By finding Mary, and saying I believe you, and taking her as his wife. And then by showing he trusted her, and trusted God, by giving her the space to do this thing God was doing in and through her.

And each day, for the remaining months of her pregnancy, he had to wake up and keep trusting her and keep trusting God. Each day of Jesus’ childhood, he had to keep waking up and trusting that God was doing this new and great thing through the little kid he was raising.

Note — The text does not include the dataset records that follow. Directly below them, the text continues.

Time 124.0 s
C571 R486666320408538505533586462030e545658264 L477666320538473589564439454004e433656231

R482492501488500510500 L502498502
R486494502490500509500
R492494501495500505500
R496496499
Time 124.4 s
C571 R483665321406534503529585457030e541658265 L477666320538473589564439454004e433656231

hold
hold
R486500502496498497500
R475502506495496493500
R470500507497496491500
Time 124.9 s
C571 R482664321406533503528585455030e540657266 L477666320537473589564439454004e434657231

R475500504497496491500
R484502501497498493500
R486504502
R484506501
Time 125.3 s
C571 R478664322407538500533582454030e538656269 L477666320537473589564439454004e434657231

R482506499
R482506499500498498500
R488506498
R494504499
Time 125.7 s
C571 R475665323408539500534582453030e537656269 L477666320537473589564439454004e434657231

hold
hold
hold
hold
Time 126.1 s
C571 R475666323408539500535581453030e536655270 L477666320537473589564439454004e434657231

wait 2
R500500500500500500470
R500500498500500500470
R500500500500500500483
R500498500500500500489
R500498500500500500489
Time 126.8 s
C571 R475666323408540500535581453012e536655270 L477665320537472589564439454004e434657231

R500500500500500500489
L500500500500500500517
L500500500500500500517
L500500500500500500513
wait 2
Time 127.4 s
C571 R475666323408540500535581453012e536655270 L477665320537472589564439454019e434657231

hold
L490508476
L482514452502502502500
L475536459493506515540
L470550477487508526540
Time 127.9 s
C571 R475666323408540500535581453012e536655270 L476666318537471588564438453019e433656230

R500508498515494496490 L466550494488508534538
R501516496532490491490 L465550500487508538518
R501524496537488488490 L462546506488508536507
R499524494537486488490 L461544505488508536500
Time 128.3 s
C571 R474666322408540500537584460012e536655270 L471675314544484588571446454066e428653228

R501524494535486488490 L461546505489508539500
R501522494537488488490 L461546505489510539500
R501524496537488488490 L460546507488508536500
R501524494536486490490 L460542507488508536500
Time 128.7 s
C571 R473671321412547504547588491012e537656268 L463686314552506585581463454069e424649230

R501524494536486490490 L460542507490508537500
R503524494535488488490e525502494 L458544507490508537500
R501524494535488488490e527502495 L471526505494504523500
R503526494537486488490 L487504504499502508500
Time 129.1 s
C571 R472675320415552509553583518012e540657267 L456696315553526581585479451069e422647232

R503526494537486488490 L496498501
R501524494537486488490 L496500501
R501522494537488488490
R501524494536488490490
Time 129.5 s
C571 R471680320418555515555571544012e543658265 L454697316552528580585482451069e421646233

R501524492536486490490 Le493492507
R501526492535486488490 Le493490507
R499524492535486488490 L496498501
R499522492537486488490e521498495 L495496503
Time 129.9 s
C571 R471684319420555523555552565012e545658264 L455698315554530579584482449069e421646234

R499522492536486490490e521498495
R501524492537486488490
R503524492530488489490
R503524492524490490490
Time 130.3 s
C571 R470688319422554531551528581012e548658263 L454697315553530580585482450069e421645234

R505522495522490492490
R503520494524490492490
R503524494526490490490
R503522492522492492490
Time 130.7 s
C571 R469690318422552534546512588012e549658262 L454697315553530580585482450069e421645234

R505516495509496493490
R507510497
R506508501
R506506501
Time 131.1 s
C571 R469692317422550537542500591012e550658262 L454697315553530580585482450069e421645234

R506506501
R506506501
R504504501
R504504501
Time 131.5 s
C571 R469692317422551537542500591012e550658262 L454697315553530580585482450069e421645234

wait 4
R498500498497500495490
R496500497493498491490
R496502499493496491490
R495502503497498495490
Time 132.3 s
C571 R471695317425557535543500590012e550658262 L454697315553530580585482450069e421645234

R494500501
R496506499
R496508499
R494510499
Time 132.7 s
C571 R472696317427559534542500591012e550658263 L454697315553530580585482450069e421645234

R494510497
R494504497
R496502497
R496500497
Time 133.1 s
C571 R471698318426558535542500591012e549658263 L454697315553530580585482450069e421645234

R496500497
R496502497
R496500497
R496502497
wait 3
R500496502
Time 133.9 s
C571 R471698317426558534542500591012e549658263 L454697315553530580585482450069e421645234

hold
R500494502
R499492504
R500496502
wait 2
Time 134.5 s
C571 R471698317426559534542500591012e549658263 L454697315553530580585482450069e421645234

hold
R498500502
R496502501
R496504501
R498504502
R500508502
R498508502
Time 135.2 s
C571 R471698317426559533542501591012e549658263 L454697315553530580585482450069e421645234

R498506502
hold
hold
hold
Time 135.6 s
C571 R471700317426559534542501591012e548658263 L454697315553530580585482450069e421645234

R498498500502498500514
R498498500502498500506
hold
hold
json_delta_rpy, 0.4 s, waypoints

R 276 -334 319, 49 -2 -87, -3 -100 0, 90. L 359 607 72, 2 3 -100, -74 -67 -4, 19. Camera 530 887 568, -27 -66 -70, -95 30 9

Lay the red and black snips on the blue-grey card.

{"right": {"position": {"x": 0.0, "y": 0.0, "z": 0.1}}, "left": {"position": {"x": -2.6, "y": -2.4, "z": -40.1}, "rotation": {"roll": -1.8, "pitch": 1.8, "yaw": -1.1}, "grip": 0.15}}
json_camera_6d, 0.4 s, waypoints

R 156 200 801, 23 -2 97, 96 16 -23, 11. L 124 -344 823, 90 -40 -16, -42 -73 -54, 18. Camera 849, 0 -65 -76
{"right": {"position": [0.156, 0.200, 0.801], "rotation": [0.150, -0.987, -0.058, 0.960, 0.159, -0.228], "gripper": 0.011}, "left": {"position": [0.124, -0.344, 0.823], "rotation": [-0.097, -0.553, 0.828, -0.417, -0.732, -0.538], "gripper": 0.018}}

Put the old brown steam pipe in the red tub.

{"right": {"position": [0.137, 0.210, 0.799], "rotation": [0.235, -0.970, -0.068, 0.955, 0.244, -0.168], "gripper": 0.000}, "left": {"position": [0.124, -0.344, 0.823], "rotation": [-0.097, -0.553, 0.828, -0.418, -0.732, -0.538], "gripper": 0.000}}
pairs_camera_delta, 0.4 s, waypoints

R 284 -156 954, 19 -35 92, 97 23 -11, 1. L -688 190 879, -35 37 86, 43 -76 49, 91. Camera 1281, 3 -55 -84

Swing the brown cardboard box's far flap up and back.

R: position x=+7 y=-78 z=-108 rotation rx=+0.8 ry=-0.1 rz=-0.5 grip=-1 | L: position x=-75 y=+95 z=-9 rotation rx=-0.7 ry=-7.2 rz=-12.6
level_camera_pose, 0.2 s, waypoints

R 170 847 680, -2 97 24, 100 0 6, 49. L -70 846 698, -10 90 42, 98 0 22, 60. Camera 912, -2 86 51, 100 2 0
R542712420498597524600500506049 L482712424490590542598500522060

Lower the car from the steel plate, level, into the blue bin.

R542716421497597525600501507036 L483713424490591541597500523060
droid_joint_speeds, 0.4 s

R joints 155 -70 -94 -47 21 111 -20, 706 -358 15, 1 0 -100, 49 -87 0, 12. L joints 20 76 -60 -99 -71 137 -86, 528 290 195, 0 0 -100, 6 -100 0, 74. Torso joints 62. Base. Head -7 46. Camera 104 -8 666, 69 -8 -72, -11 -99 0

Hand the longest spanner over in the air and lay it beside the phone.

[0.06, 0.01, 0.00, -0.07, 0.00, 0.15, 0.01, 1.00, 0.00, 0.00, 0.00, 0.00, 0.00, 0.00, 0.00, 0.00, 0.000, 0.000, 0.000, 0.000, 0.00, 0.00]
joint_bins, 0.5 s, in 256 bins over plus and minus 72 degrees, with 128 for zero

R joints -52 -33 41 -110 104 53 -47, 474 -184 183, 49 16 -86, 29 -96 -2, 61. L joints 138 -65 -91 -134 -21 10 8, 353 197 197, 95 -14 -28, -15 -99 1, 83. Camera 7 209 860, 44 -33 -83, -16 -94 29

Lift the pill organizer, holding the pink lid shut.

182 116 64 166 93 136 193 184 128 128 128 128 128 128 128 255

Each day, he had to wake up and remember the dream. To doggedly remember who he was – I’m David’s son, destined for a part in this great story, and I don’t need to be afraid. And to doggedly remember and trust the good news. God is with us. Good things are coming. It’s going to be OK.

It’s hard to keep waking up and remembering the dream of God. But that’s our invitation this Advent season, this time before Christmas, this Light in the Darkness.

An Invitation to Whole Life Flourishing

Who or what in your life seems most gripped by disappointment?  Pray for that person or situation to be interrupted by God’s holy shift in perspective, for a waking up to hope and for courage to keep walking and working in hope.

And let’s spend a couple of minutes leaning into the heart of today’s good news.

Spiritual Practice of the Week

Spend a few minutes each morning or evening meditating on the meaning of Emmanuel—God with Us—to you in this season.